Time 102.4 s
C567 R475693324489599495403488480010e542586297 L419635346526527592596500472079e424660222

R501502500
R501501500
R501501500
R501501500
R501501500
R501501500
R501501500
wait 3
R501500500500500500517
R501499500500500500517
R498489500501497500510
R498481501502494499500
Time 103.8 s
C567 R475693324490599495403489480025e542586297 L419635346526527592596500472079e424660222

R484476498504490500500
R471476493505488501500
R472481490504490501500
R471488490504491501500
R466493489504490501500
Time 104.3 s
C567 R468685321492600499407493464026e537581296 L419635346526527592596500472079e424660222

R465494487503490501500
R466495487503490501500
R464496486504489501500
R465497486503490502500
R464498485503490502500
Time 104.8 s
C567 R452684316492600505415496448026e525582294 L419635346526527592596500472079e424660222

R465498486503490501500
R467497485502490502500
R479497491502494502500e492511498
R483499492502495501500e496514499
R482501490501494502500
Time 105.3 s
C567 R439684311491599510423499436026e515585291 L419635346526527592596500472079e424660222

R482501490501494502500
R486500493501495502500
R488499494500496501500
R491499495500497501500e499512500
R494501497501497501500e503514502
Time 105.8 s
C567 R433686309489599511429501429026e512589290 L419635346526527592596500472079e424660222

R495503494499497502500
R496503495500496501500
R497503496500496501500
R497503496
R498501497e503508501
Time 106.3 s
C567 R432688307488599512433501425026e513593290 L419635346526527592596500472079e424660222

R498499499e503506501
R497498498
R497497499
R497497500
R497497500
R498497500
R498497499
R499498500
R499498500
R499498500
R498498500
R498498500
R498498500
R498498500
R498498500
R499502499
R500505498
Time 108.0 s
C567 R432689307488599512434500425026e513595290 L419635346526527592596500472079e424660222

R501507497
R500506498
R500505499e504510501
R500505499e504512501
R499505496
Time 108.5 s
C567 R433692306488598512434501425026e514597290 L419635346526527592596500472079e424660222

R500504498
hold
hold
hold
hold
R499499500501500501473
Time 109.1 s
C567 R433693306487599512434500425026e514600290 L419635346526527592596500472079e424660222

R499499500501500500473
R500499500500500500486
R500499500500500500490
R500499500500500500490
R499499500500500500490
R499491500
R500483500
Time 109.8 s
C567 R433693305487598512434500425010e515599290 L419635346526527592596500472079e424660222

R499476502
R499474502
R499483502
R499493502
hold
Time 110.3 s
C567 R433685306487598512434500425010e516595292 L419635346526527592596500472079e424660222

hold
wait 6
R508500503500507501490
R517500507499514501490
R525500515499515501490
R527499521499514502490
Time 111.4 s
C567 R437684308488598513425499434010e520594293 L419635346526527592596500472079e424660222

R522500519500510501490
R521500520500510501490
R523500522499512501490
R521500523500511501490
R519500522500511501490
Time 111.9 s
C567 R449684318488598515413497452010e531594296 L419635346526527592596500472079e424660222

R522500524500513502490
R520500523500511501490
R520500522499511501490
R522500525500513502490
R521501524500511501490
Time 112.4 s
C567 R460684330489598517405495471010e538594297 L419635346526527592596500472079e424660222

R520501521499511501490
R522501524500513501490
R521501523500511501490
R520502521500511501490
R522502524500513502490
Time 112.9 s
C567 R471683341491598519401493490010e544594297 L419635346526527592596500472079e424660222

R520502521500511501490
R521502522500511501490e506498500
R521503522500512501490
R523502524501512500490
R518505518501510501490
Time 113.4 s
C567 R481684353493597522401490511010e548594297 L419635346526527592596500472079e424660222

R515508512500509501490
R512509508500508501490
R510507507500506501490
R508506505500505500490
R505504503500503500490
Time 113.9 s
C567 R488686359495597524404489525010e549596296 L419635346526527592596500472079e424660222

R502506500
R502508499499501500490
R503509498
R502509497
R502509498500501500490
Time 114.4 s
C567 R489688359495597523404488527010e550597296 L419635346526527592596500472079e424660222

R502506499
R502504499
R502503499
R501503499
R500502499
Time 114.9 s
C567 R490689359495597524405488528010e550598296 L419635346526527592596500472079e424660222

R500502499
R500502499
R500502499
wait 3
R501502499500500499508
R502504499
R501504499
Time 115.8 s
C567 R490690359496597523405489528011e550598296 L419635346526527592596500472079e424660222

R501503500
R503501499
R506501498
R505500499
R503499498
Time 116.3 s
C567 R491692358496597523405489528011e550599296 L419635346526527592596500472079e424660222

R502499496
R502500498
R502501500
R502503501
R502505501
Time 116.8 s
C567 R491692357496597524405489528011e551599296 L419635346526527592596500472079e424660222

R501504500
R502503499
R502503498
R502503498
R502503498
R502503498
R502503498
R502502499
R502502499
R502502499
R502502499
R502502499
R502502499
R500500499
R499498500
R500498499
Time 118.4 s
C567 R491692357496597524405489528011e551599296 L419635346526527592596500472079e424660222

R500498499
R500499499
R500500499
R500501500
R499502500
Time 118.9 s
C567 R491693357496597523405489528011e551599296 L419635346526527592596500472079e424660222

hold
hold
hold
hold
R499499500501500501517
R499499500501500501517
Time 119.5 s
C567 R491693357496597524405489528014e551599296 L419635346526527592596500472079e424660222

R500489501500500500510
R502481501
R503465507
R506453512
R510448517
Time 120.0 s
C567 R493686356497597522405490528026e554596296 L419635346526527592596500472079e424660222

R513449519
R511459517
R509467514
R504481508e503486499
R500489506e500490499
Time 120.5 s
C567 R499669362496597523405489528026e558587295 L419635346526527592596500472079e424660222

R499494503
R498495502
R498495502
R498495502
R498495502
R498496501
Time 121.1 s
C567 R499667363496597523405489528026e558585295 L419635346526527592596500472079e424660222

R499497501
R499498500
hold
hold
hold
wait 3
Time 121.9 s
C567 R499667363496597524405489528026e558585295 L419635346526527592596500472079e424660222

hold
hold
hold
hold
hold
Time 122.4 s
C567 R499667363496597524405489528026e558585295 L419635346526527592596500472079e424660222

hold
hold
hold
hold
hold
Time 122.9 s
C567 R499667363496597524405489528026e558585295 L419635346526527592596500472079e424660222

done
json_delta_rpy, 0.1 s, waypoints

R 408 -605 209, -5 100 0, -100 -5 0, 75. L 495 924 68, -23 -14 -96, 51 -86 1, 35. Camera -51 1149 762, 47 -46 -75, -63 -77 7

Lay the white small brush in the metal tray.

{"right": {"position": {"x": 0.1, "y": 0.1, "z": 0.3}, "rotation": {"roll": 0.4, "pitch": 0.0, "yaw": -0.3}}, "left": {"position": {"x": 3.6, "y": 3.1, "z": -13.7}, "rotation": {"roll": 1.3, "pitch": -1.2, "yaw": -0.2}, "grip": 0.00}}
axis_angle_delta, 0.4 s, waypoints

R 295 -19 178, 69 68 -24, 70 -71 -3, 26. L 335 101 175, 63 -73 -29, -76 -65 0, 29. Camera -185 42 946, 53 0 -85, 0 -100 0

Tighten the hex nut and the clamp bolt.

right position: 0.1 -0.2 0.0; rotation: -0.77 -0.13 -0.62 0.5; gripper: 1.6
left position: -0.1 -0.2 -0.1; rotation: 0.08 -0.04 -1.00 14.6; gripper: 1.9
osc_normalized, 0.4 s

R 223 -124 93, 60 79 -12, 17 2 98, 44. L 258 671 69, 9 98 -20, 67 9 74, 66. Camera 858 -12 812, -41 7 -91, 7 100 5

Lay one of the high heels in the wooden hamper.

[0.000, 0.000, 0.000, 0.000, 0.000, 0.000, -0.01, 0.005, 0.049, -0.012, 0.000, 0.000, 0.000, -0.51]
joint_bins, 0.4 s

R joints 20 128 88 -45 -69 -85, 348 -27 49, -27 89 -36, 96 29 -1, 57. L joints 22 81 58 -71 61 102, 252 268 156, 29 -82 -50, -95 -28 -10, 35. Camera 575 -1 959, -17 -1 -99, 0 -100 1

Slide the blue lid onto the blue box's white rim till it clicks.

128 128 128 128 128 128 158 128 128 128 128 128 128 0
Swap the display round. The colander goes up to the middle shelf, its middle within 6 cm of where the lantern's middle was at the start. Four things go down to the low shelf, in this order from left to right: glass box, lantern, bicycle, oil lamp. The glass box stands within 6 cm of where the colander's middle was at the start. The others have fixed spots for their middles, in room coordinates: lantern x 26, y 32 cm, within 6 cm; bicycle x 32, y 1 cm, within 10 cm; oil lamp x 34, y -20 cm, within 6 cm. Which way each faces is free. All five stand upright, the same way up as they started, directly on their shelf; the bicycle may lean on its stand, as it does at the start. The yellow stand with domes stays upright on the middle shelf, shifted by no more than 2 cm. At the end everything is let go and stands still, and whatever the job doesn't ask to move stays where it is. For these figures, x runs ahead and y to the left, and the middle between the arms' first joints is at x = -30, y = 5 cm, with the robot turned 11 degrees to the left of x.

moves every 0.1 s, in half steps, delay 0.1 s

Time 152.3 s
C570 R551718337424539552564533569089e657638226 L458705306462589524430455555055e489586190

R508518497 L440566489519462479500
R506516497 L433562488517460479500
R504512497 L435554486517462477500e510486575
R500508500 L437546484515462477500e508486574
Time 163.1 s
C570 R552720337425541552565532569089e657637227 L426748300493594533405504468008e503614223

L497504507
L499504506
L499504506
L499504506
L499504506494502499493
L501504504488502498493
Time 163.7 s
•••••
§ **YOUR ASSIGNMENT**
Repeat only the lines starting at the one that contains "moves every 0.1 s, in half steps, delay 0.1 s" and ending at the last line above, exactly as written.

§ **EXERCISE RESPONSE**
moves every 0.1 s, in half steps, delay 0.1 s

Time 152.3 s
C570 R551718337424539552564533569089e657638226 L458705306462589524430455555055e489586190

R508518497 L440566489519462479500
R506516497 L433562488517460479500
R504512497 L435554486517462477500e510486575
R500508500 L437546484515462477500e508486574
Time 163.1 s
C570 R552720337425541552565532569089e657637227 L426748300493594533405504468008e503614223

L497504507
L499504506
L499504506
L499504506
L499504506494502499493
L501504504488502498493
Time 163.7 s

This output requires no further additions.